What did attract my attention was the black label, depicting an ape-like creature holding a languid alabaster-skinned, large-breasted female in his arms. Then I saw the connection! Bestia is Spanish for Beast!  Now I get it, however, my mind was immediately taken to the notion that this was an attempt to replicate, within the bounds of copyright, some 16th and 17th-century artists, who painted images of the Incubus. Google Fuseli 1781 the “Nightmare“.  You will then understand.

This horrid squat man/beast from hell would sit on a woman’s chest during her sleep and squeeze the breath out of her and occasionally have sex with her. Nice type. In more recent times an Incubus has become the villain in so-called exorcism rituals.

Anyhow here’s the tip, if you find yourself having the good fortune of being on top of a woman and she yells “get off me you incubus“, just accept that the magic moment has passed and the relationship is doomed! I guess it is just as well that most women are unfamiliar with the term thereby saving us men from incurable self-image trauma and depression!  

Now where was I? Moving onto wine 4 the Massolino Barbera D’ Alba 2016. 14.5% a delightful wine. The Italians have perfected their skills at making wines that are harmonious with food, not assertive, just gently matching the food. What more can you say?

Wine 5 was the Andrew Thomas Hunter Shiraz from the Sweetwater vineyard, 2016 at 14.5%.   Thomas is a fine winemaker who deserves his high reputation. 2016 was only a 7/10 year in the Hunter but he has done well to get this wine to the very enjoyable stage. I thought the wine was a good example of Hunter fruit, balanced and without any wine making faults, went well with the cheese.                                                   
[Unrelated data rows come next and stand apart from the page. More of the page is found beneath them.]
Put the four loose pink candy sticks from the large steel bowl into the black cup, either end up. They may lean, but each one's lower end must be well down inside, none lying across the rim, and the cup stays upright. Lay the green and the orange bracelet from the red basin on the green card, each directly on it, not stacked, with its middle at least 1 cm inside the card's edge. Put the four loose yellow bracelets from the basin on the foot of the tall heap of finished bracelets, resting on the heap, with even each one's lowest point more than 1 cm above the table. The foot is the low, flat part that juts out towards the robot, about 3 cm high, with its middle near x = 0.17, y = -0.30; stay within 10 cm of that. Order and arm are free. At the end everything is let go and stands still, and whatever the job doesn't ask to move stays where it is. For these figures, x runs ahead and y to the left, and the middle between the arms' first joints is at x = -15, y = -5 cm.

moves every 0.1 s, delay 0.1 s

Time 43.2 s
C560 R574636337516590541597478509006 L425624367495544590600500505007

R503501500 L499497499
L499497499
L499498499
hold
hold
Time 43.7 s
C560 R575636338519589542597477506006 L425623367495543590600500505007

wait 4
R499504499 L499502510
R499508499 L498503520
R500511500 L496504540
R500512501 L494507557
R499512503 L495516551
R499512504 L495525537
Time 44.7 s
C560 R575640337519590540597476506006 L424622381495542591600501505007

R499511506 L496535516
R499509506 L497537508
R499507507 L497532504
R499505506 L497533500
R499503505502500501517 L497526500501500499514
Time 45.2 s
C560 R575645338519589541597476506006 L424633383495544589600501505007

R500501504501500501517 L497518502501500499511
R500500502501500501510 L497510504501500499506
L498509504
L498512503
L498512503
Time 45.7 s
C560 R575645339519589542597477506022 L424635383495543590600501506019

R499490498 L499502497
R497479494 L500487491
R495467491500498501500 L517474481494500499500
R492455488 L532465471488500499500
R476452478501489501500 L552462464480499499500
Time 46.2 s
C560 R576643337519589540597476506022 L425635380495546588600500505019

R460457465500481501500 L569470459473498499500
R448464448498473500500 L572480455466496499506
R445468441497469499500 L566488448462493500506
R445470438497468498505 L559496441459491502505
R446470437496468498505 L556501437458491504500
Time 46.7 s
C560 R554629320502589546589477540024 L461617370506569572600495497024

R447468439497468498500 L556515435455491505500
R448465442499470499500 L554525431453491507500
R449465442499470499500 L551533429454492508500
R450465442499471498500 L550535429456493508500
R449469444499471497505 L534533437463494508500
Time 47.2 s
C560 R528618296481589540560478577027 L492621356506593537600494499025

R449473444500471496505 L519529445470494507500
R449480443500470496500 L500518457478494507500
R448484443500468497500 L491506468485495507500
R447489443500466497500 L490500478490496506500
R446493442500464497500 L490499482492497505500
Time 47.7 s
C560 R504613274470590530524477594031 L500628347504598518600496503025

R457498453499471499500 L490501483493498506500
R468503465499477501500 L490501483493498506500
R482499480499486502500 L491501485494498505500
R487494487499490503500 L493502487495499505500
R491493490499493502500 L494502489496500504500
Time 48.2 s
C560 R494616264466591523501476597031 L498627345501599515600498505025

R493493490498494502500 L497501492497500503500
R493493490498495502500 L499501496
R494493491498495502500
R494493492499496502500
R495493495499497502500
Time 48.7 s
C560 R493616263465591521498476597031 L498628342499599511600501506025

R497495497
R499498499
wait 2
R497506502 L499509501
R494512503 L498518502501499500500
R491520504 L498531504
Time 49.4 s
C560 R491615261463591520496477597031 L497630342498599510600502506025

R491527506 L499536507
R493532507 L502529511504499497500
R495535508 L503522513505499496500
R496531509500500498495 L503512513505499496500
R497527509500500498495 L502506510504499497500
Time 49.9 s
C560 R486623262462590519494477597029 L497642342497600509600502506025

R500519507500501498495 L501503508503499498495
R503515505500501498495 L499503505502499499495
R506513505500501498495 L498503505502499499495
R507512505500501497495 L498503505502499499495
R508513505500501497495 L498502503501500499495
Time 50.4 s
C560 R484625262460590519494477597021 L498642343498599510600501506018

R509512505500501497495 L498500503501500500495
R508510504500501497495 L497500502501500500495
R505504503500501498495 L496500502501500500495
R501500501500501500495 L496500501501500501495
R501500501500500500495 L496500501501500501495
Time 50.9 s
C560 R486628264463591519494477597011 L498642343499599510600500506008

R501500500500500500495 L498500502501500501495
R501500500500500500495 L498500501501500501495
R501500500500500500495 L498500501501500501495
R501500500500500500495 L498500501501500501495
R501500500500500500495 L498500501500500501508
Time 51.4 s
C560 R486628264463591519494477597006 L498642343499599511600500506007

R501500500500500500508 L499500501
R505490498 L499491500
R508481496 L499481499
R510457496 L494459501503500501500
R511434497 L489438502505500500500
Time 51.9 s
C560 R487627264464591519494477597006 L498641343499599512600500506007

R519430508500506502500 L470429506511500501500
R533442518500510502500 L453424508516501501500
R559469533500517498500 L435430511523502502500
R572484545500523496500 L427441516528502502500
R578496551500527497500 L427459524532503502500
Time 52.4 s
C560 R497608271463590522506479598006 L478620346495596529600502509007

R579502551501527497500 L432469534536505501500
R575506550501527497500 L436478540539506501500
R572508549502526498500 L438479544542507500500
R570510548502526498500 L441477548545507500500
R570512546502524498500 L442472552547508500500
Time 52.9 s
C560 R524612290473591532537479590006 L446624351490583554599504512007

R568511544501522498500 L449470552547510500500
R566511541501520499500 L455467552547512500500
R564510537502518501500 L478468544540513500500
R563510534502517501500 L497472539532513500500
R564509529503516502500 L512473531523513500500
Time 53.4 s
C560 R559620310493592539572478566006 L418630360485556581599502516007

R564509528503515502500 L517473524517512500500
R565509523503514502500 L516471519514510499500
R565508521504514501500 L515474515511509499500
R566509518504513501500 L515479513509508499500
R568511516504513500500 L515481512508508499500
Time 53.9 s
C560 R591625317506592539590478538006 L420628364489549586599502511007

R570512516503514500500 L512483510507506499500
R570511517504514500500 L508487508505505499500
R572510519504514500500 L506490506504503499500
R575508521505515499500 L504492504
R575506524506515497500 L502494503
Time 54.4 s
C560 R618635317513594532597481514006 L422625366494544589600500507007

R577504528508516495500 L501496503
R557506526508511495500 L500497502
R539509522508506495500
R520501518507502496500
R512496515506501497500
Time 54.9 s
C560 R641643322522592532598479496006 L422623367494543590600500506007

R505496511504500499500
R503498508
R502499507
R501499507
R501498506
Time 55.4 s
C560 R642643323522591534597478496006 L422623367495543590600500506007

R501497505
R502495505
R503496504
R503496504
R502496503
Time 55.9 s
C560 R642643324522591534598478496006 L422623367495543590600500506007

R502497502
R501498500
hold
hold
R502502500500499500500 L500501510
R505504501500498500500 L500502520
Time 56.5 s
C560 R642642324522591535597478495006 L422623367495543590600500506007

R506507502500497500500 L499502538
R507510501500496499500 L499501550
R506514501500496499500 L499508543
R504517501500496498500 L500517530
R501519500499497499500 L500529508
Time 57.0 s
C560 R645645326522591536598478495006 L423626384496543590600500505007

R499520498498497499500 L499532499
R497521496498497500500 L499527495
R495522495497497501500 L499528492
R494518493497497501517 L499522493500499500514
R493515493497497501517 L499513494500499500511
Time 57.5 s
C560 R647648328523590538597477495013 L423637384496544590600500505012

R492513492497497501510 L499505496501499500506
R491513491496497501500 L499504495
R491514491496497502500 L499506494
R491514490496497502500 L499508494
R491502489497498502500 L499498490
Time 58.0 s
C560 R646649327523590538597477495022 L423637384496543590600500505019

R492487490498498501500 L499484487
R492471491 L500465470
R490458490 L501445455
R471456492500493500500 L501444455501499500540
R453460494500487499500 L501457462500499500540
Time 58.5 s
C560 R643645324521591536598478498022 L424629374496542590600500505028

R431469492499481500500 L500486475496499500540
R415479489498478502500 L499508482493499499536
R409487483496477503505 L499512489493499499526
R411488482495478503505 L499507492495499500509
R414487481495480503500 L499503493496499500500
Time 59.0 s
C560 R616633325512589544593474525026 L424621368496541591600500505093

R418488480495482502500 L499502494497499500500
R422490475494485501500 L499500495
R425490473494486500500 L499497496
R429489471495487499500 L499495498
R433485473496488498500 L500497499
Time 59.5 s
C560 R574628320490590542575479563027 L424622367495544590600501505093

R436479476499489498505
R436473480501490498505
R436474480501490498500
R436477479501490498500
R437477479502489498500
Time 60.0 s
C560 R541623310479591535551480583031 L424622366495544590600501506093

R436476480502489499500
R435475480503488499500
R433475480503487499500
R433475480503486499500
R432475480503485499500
The final offering for the day was the Rosemount Balmoral McLaren Vale Shiraz 2010, 14.5 %. Now this was a no holds barred old fashion OZ Shiraz from the old school of SA Shiraz. Huge fruit, but balanced by superb integration of tannin/oak. Now 13 yo, still lively and drinking so well it is hard to see it not lasting for another 5/10 years, given its current presentation. This style of wine may not be to everyone's taste nowadays given the trend towards lighter styles,  but to me, it was a beautiful drink!